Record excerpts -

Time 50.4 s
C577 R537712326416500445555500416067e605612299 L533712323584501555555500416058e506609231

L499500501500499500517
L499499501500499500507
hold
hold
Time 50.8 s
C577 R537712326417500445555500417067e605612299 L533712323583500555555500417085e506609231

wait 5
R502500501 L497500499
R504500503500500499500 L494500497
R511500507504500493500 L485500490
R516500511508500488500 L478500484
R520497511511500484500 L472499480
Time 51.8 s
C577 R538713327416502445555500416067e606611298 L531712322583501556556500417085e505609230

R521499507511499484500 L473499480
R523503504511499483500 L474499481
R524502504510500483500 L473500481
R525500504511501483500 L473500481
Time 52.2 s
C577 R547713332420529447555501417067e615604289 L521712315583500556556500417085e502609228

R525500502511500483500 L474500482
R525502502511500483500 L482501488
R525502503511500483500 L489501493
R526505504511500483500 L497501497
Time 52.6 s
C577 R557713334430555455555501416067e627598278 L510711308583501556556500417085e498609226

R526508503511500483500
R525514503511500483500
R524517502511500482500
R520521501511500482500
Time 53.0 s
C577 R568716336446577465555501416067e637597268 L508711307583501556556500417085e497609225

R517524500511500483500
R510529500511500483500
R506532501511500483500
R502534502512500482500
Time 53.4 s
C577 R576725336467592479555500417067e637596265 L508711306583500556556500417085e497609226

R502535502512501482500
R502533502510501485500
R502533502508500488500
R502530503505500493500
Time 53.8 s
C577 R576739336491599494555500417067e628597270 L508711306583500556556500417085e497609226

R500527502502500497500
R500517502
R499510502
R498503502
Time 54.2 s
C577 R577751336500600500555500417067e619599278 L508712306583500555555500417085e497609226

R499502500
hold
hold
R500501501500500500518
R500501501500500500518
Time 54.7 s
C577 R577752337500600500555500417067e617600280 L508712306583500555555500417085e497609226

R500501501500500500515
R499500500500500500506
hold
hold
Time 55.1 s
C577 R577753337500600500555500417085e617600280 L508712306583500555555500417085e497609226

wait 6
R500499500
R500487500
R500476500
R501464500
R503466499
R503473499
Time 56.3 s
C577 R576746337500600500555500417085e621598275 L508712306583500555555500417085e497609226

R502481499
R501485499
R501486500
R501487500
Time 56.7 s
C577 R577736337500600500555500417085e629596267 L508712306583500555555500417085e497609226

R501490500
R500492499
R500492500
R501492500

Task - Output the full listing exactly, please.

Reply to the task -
Time 50.4 s
C577 R537712326416500445555500416067e605612299 L533712323584501555555500416058e506609231

L499500501500499500517
L499499501500499500507
hold
hold
Time 50.8 s
C577 R537712326417500445555500417067e605612299 L533712323583500555555500417085e506609231

wait 5
R502500501 L497500499
R504500503500500499500 L494500497
R511500507504500493500 L485500490
R516500511508500488500 L478500484
R520497511511500484500 L472499480
Time 51.8 s
C577 R538713327416502445555500416067e606611298 L531712322583501556556500417085e505609230

R521499507511499484500 L473499480
R523503504511499483500 L474499481
R524502504510500483500 L473500481
R525500504511501483500 L473500481
Time 52.2 s
C577 R547713332420529447555501417067e615604289 L521712315583500556556500417085e502609228

R525500502511500483500 L474500482
R525502502511500483500 L482501488
R525502503511500483500 L489501493
R526505504511500483500 L497501497
Time 52.6 s
C577 R557713334430555455555501416067e627598278 L510711308583501556556500417085e498609226

R526508503511500483500
R525514503511500483500
R524517502511500482500
R520521501511500482500
Time 53.0 s
C577 R568716336446577465555501416067e637597268 L508711307583501556556500417085e497609225

R517524500511500483500
R510529500511500483500
R506532501511500483500
R502534502512500482500
Time 53.4 s
C577 R576725336467592479555500417067e637596265 L508711306583500556556500417085e497609226

R502535502512501482500
R502533502510501485500
R502533502508500488500
R502530503505500493500
Time 53.8 s
C577 R576739336491599494555500417067e628597270 L508711306583500556556500417085e497609226

R500527502502500497500
R500517502
R499510502
R498503502
Time 54.2 s
C577 R577751336500600500555500417067e619599278 L508712306583500555555500417085e497609226

R499502500
hold
hold
R500501501500500500518
R500501501500500500518
Time 54.7 s
C577 R577752337500600500555500417067e617600280 L508712306583500555555500417085e497609226

R500501501500500500515
R499500500500500500506
hold
hold
Time 55.1 s
C577 R577753337500600500555500417085e617600280 L508712306583500555555500417085e497609226

wait 6
R500499500
R500487500
R500476500
R501464500
R503466499
R503473499
Time 56.3 s
C577 R576746337500600500555500417085e621598275 L508712306583500555555500417085e497609226

R502481499
R501485499
R501486500
R501487500
Time 56.7 s
C577 R577736337500600500555500417085e629596267 L508712306583500555555500417085e497609226

R501490500
R500492499
R500492500
R501492500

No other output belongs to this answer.